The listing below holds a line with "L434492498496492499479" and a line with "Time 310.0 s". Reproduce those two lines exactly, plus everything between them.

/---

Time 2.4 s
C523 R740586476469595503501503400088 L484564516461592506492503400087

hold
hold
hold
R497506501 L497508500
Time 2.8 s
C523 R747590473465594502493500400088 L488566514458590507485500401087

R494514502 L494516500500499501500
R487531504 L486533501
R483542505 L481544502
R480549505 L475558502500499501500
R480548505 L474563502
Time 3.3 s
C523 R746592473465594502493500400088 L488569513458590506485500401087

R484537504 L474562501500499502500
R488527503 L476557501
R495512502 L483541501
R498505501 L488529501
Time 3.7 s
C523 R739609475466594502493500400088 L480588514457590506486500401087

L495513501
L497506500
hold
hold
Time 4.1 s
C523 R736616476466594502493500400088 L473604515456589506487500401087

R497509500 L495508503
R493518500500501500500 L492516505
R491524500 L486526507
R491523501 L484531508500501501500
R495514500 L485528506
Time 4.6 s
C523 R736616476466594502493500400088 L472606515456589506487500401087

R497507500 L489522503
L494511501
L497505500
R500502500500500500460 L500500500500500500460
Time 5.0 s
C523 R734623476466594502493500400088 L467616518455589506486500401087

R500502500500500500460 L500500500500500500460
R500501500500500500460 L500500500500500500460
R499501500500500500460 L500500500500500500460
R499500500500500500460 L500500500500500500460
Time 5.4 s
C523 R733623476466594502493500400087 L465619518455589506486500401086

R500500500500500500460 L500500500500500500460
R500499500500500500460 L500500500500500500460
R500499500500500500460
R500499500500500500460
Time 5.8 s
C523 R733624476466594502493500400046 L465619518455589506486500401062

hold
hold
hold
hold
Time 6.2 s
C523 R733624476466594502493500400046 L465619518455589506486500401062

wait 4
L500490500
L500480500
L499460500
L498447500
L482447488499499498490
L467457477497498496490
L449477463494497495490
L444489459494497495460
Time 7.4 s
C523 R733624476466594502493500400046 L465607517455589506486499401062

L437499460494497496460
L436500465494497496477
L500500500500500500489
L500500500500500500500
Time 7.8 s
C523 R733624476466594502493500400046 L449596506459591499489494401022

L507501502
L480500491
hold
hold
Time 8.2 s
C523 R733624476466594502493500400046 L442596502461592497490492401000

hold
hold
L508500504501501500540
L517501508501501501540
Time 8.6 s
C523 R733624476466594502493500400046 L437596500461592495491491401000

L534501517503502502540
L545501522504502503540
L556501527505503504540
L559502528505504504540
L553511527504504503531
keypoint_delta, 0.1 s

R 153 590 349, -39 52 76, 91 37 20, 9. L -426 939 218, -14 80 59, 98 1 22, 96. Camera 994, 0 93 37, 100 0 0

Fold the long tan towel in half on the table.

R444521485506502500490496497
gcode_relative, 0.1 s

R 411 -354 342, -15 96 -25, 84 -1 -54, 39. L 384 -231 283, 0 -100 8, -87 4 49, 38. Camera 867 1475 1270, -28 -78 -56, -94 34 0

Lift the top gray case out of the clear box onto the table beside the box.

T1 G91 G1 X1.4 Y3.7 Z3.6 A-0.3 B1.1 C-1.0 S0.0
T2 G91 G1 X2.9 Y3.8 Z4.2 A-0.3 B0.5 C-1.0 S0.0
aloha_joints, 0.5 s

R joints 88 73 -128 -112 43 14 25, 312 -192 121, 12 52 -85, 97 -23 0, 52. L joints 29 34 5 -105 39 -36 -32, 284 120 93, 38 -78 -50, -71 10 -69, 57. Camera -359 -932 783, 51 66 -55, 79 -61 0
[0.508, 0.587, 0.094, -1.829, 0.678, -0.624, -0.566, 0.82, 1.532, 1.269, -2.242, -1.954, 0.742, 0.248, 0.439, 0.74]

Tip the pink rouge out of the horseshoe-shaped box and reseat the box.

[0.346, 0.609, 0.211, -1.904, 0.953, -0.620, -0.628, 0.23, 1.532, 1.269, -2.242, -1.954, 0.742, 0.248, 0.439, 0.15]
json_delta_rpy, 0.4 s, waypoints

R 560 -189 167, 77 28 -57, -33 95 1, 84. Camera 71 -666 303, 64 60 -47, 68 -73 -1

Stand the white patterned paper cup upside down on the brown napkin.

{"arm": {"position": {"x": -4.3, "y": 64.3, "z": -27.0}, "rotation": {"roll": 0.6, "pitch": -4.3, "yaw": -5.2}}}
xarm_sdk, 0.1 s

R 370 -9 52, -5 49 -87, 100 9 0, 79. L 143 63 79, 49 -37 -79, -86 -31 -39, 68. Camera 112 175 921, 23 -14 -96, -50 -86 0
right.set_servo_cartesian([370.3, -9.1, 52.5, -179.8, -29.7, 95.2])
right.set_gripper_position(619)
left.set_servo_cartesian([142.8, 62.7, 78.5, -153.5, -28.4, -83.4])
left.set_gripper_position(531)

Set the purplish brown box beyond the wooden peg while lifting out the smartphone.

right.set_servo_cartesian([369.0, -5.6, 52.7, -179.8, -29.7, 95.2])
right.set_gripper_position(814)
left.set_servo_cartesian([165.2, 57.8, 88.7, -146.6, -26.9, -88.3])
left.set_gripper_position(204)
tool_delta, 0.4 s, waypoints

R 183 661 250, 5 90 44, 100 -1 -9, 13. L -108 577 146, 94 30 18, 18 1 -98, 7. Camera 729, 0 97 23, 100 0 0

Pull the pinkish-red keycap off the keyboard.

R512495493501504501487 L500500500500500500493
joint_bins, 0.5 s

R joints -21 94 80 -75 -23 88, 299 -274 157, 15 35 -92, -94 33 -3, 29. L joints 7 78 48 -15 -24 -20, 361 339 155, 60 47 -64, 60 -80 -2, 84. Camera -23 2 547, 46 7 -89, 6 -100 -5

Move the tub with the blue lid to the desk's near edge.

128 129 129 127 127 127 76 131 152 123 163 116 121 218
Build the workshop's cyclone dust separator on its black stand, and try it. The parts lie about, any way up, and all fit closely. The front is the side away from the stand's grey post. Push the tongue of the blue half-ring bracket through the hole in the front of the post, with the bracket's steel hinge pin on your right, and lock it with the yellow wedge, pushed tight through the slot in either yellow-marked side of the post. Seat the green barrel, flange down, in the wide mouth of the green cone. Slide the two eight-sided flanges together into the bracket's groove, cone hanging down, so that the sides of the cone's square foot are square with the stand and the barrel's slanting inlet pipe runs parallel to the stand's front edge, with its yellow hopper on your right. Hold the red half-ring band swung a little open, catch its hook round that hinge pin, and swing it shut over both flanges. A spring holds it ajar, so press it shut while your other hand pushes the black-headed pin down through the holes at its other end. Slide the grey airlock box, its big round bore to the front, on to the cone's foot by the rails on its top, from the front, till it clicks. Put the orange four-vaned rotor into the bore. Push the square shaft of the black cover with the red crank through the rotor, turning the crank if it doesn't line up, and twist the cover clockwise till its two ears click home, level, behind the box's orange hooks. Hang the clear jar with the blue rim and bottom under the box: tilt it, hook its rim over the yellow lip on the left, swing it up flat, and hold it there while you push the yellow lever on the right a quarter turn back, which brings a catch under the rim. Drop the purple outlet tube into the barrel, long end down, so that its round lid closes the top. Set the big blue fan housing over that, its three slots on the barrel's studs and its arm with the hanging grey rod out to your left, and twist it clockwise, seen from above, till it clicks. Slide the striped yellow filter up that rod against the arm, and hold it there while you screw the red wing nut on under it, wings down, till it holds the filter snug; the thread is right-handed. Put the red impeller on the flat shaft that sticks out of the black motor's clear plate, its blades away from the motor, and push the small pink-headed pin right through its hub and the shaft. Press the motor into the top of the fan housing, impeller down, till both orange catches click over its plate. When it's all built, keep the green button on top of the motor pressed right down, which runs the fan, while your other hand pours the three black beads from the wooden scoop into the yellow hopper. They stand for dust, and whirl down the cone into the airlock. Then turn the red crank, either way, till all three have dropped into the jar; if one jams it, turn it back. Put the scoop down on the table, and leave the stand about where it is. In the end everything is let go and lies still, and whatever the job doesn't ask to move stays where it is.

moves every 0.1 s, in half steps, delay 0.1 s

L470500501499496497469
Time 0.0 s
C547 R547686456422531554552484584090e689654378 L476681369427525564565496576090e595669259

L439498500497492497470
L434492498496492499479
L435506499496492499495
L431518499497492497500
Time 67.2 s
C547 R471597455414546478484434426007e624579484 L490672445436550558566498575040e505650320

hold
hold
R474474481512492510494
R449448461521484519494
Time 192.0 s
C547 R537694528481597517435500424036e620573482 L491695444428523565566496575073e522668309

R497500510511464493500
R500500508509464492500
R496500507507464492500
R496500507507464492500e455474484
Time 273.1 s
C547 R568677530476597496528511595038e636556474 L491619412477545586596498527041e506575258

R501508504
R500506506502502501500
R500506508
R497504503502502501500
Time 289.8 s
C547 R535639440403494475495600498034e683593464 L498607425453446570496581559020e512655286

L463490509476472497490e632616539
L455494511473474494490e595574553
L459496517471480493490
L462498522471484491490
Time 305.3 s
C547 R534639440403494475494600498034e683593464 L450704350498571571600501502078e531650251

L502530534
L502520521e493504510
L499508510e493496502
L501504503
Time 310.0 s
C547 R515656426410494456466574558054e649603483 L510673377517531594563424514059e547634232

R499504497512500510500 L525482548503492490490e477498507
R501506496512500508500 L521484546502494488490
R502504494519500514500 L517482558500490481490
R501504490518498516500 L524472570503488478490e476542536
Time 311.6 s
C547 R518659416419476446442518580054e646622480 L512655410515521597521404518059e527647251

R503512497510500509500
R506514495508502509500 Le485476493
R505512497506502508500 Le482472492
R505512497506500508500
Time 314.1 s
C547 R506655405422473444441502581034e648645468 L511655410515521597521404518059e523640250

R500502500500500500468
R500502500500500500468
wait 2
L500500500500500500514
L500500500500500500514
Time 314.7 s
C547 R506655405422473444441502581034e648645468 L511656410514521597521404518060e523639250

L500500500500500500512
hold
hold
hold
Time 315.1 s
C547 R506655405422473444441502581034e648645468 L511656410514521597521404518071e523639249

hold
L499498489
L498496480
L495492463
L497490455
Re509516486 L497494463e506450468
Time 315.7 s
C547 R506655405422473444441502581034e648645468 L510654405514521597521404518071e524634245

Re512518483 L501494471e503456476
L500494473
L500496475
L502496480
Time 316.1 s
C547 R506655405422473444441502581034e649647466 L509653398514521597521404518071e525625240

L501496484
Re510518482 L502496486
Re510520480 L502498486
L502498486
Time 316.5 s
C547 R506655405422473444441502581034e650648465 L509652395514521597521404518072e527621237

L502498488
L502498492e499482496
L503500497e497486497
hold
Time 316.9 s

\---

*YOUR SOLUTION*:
L434492498496492499479
L435506499496492499495
L431518499497492497500
Time 67.2 s
C547 R471597455414546478484434426007e624579484 L490672445436550558566498575040e505650320

hold
hold
R474474481512492510494
R449448461521484519494
Time 192.0 s
C547 R537694528481597517435500424036e620573482 L491695444428523565566496575073e522668309

R497500510511464493500
R500500508509464492500
R496500507507464492500
R496500507507464492500e455474484
Time 273.1 s
C547 R568677530476597496528511595038e636556474 L491619412477545586596498527041e506575258

R501508504
R500506506502502501500
R500506508
R497504503502502501500
Time 289.8 s
C547 R535639440403494475495600498034e683593464 L498607425453446570496581559020e512655286

L463490509476472497490e632616539
L455494511473474494490e595574553
L459496517471480493490
L462498522471484491490
Time 305.3 s
C547 R534639440403494475494600498034e683593464 L450704350498571571600501502078e531650251

L502530534
L502520521e493504510
L499508510e493496502
L501504503
Time 310.0 s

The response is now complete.